This repository contains reproducible experiments of our article Applications of deep language models for reflective writings, with experiments using classification of reflective types in reflective writings.
We hope that the great ease of reproducibility of our results will allow other researchers a head start on further research in related topics.
For each step, we provide a Google Colab notebook that will set everything ready for you to use.

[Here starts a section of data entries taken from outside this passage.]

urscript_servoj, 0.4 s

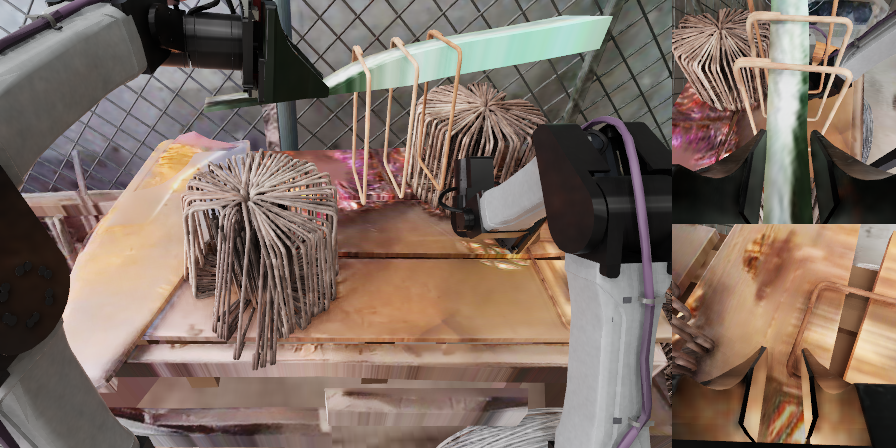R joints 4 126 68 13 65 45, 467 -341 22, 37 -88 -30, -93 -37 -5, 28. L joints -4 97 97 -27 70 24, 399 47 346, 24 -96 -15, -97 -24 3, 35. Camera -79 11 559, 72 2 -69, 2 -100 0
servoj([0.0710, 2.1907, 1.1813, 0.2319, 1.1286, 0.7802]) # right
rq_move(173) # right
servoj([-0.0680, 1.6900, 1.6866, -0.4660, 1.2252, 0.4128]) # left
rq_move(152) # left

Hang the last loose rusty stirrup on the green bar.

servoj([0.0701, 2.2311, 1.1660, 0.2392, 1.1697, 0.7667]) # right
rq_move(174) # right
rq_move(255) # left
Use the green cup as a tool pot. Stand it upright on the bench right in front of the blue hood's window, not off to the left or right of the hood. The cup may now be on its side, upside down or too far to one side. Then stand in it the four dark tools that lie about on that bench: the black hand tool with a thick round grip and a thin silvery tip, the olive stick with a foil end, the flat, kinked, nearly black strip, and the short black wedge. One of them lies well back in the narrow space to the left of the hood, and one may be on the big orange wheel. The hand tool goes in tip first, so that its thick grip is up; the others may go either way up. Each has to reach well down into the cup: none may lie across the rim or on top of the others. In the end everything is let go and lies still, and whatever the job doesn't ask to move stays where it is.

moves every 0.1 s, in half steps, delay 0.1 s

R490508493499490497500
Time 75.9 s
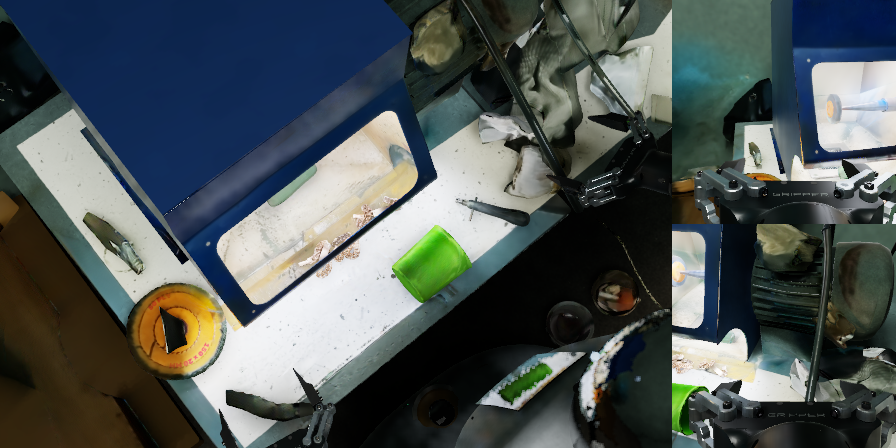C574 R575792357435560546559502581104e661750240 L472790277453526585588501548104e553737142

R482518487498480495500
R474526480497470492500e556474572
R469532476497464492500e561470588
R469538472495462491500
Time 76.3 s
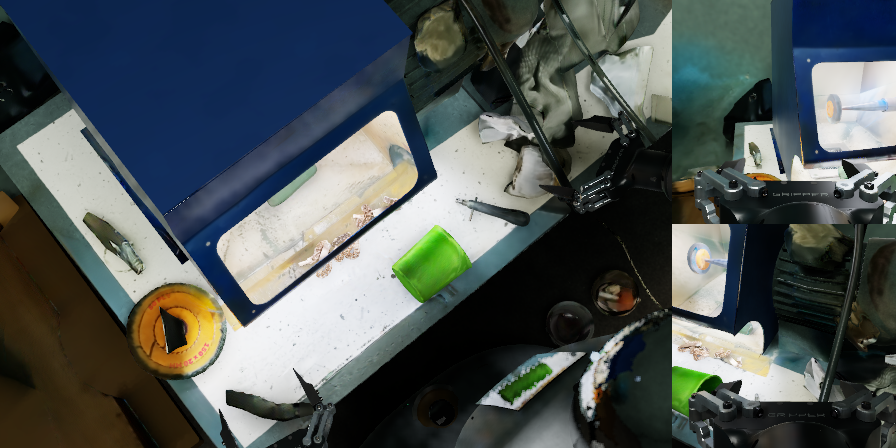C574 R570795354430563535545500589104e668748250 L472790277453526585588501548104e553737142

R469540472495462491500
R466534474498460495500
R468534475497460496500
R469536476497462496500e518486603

However, the core package 'reflection_classification', as well as evaluation scripts will as well work locally. Here are the instructions to run the package in the new environment, for example, locally:
We presume you have linux-like system with python3.8 installed.
git clone {this repository}
cd reflection-classification
# do not forget to activate, or create an appropriate environment here:
# here's how you create it (presuming you have python3.8 installed,
# you can check with `which python`, or on Windows `where python`):
python -m venv reflection
# on Windows `py -m venv reflection`
source reflection/bin/activate
# on Windows: `.\reflection\Scripts\activate`
# install the package with dependences:
python -m pip install -e .
As the functionality of simple, shallow classifiers is very distinct from the neural ones, we provide a separate functionality for experimenting with each.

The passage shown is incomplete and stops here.